I kept thinking about it, if that almost broke something in me, then what the hell would a kiss do?

What would it mean to wake up with her? To have her, every day, like that closeness was a given, not a surprise. Maybe that’s what affection does, it crawls in silence, softens your ribs, kills you slowly, like a kindness you didn’t ask for, or maybe I just don’t do well with it, maybe I never did.

She pulled back a few minutes after that, and I left. I didn’t ask to stay, even though I wanted to, I still do.

It was too long ago in my opinion. Training with her once in a week or sharing a burrito when we both have a day off isn’t enough.

And now it’s almost summer again.

I sit here, in this too-quiet apartment, eyes burning from the screen glow. The last file was finally cracked and it hit hard, a crime scene report, three bodies, one child.

Photos, medical notes, a stab wound just under the jaw, and a face, blurry, small, scared .

Eyes I know, blue and green.

My breath caught, and there it was beneath it all… A name.

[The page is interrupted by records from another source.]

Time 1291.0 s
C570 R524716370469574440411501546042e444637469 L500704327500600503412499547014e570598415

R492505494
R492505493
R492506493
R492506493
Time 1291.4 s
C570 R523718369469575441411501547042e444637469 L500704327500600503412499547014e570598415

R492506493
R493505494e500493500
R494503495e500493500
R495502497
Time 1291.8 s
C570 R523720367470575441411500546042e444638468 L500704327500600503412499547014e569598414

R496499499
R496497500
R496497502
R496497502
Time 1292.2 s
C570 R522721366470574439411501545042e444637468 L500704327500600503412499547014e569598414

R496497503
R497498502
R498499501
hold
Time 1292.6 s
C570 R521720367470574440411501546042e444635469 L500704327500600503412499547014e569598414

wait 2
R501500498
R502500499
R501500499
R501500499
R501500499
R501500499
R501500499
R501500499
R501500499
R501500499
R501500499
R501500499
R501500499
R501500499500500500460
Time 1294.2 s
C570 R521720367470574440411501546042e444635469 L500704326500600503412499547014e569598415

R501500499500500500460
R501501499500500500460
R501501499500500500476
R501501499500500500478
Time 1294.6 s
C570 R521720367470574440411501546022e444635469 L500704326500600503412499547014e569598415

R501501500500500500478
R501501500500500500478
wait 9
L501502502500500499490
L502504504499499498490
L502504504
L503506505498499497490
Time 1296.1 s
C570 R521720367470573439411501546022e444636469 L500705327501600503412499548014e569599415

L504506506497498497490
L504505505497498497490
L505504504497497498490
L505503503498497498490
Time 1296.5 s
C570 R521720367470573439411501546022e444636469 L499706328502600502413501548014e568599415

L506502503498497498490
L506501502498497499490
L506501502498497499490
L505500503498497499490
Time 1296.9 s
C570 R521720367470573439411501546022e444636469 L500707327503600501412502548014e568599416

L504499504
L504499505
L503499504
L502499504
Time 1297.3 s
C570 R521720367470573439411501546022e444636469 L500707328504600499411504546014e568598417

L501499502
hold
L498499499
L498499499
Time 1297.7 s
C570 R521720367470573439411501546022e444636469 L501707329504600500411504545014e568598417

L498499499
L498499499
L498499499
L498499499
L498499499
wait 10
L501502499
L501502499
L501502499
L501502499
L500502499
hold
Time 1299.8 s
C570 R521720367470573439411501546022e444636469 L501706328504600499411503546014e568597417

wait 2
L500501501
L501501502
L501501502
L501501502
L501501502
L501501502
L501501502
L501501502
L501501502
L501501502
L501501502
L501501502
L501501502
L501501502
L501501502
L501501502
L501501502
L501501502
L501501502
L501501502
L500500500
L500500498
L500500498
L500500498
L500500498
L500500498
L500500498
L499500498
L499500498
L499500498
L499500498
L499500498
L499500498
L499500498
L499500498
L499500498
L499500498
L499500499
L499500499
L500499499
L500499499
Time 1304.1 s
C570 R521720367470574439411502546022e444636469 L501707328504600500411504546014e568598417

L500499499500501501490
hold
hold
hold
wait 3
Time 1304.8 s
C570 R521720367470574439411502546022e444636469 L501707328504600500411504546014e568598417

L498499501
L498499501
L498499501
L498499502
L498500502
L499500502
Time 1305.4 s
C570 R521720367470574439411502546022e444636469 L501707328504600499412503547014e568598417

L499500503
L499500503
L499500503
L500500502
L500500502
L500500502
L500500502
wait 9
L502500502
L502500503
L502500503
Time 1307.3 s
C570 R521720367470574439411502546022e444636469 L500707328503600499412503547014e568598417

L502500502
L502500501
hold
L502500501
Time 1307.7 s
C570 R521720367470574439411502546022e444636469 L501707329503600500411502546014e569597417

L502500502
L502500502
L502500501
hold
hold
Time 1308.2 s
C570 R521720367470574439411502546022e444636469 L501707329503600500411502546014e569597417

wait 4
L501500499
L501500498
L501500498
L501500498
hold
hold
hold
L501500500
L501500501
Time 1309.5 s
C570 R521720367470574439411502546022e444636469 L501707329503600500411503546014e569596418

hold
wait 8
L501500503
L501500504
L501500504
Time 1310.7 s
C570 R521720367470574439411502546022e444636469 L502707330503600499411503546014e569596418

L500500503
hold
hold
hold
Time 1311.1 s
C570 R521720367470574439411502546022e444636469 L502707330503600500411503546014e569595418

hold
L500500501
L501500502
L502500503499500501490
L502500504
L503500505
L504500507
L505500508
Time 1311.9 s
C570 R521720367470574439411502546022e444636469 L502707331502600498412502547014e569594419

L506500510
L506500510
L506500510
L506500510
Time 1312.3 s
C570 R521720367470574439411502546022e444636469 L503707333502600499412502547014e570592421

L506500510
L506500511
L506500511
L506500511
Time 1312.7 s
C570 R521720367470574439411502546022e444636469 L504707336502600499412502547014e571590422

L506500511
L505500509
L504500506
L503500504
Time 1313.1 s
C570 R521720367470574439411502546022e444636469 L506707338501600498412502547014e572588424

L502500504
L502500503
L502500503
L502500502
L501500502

My eyes followed the way it was written, letter by letter.

Azra .

I read it again. And again. And again. Check the dates, the missing foster home records, the cold case status. It’s her .

That girl who texts me skull emojis and raises her eyebrows when I make fun of her, who wears boots that are too big, who feeds dogs better than she feeds herself, who makes jokes when she’s breaking, who smiles when she’s hoping. Her name isn’t Voron.

It’s Azra.

And now I know it. Finally .

And I don’t know what the hell I’m going to do with that.